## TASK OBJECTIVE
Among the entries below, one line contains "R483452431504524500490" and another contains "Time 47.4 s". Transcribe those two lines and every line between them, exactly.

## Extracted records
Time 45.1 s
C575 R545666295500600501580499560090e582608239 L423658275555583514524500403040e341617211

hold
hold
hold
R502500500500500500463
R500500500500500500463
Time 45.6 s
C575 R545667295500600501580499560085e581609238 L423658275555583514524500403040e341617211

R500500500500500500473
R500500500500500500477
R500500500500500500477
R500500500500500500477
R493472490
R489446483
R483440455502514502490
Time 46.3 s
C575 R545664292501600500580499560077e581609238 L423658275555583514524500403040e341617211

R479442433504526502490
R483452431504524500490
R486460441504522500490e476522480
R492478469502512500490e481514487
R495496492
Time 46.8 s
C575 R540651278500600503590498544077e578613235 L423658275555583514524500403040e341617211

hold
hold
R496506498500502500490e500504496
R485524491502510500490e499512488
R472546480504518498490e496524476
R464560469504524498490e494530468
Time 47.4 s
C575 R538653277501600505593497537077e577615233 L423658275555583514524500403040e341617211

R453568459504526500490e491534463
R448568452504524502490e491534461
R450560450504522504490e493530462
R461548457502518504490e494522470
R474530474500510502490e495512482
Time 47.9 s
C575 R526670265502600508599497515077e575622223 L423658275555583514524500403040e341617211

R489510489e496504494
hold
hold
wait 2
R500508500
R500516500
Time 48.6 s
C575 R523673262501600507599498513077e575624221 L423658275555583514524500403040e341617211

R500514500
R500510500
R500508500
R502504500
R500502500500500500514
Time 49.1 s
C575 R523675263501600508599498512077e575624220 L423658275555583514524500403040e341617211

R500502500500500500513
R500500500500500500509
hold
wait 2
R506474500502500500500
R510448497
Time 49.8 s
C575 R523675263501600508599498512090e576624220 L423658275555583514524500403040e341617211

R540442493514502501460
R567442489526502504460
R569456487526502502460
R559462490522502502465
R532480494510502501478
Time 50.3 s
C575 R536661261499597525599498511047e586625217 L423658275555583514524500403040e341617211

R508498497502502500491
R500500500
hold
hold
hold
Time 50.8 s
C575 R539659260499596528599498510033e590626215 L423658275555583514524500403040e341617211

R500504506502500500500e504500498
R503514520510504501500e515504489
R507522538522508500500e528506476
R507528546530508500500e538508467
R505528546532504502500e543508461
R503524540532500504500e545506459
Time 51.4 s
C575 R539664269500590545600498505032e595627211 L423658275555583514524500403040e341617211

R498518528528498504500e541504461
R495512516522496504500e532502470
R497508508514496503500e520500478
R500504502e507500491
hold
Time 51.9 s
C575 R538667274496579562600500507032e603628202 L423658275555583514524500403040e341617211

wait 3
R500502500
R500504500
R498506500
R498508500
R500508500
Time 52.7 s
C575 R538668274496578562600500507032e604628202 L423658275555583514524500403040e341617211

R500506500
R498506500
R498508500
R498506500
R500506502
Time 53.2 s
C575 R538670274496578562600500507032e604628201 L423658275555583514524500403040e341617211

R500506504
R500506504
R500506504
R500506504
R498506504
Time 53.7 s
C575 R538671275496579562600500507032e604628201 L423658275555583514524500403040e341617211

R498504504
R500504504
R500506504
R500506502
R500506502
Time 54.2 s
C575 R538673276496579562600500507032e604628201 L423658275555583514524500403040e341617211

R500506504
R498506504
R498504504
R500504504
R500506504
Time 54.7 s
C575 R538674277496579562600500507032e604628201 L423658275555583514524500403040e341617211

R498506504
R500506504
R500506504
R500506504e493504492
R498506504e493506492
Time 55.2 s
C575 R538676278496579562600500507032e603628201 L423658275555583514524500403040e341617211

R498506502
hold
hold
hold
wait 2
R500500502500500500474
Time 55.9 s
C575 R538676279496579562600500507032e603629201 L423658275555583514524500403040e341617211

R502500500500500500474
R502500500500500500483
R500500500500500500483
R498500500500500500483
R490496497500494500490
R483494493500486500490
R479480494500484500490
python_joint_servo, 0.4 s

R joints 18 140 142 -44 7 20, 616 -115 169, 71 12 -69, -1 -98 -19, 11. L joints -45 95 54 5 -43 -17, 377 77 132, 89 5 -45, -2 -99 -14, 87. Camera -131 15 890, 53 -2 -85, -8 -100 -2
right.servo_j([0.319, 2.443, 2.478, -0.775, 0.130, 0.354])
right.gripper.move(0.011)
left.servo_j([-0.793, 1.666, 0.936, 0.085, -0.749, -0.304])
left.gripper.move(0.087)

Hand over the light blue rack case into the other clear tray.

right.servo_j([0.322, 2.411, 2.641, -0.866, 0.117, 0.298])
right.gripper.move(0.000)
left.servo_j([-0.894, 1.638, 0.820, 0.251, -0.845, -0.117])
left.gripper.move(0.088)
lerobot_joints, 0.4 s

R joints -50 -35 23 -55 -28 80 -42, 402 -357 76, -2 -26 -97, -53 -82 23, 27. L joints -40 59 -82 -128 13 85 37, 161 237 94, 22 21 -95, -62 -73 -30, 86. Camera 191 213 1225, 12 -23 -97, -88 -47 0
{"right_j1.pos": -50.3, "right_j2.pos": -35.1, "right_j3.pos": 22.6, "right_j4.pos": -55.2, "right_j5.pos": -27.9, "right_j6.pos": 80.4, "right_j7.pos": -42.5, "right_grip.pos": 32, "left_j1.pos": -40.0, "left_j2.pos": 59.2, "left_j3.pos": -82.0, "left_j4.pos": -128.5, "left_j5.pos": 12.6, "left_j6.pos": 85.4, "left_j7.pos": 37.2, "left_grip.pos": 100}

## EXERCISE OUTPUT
R483452431504524500490
R486460441504522500490e476522480
R492478469502512500490e481514487
R495496492
Time 46.8 s
C575 R540651278500600503590498544077e578613235 L423658275555583514524500403040e341617211

hold
hold
R496506498500502500490e500504496
R485524491502510500490e499512488
R472546480504518498490e496524476
R464560469504524498490e494530468
Time 47.4 s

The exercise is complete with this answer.